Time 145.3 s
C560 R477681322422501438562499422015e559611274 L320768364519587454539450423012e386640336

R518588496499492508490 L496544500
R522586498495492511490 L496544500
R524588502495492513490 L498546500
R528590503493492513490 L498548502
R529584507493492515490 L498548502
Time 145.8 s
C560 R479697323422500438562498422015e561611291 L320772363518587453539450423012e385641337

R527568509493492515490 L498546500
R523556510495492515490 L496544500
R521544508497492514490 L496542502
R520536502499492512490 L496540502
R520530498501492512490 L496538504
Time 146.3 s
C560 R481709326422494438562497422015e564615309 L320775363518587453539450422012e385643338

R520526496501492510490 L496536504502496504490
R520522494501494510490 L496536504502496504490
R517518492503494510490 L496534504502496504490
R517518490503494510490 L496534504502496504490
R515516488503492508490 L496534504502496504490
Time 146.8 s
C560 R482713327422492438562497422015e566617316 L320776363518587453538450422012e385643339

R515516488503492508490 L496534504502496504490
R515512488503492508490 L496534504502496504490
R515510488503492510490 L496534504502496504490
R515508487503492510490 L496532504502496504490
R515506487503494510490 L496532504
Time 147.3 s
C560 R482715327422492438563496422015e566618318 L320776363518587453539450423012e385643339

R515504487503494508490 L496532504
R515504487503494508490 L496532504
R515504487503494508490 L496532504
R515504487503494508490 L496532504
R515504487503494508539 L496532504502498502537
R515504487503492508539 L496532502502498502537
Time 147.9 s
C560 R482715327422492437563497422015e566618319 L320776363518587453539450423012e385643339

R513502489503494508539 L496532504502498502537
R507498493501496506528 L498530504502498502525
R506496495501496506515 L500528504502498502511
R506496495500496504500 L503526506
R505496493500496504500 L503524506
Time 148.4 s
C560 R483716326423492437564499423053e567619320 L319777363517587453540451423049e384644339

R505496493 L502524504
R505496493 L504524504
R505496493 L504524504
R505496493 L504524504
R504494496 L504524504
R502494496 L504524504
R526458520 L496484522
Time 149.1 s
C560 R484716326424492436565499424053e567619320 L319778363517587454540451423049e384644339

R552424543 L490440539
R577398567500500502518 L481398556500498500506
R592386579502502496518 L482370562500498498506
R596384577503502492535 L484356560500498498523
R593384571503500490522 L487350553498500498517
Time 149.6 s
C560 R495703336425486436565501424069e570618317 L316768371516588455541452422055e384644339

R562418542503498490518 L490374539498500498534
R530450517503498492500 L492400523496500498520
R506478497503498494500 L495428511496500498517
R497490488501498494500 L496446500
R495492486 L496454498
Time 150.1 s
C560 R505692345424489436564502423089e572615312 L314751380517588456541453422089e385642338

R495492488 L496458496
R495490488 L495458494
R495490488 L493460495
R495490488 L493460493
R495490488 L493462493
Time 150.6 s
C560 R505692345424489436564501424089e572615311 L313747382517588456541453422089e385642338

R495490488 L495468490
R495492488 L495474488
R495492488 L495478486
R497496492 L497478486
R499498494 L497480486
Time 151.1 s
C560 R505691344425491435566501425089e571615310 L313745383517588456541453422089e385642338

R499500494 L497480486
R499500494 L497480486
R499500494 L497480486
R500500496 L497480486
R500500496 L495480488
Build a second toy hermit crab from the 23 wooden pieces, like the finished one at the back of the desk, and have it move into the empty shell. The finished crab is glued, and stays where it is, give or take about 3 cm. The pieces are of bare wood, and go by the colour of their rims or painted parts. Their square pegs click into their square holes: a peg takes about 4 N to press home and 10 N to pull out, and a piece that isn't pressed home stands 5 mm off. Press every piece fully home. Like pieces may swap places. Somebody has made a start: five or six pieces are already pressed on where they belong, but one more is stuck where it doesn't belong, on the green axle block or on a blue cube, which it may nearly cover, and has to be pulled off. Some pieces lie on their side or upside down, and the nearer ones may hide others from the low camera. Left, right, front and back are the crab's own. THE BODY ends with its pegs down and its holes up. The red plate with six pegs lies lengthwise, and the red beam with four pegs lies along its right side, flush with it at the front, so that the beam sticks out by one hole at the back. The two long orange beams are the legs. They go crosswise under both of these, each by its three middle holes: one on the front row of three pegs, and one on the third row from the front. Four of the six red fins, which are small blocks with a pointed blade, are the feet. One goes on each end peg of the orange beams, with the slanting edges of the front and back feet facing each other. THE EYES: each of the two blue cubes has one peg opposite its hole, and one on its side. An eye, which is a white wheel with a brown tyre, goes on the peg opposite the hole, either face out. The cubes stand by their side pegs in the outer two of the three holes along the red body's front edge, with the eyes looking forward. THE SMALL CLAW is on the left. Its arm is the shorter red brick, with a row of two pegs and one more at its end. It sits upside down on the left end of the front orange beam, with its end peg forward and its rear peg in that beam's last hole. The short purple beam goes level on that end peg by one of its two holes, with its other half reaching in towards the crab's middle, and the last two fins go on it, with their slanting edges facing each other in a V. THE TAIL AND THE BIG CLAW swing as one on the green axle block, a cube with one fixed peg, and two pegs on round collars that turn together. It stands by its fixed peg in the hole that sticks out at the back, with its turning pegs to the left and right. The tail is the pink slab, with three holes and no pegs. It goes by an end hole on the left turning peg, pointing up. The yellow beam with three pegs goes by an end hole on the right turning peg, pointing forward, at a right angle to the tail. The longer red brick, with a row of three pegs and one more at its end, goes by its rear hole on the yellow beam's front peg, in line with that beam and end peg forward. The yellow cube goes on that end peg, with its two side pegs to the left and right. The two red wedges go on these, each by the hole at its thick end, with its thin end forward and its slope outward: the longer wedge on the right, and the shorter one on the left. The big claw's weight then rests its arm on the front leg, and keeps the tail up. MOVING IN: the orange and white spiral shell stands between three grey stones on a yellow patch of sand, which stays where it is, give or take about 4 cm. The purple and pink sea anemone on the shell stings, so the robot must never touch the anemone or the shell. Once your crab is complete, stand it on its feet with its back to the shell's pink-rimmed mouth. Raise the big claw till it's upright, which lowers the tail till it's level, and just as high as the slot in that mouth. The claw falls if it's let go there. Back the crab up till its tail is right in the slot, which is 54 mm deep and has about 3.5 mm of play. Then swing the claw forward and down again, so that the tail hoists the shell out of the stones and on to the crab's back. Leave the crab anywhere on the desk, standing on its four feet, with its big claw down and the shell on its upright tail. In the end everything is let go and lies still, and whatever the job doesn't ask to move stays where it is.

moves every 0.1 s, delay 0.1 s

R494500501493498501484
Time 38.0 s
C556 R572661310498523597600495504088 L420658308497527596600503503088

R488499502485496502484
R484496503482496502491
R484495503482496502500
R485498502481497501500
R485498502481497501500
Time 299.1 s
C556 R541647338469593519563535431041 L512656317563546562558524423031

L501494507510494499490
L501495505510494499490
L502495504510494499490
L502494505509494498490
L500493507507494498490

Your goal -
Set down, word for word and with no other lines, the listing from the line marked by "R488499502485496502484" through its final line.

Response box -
R488499502485496502484
R484496503482496502491
R484495503482496502500
R485498502481497501500
R485498502481497501500
Time 299.1 s
C556 R541647338469593519563535431041 L512656317563546562558524423031

L501494507510494499490
L501495505510494499490
L502495504510494499490
L502494505509494498490
L500493507507494498490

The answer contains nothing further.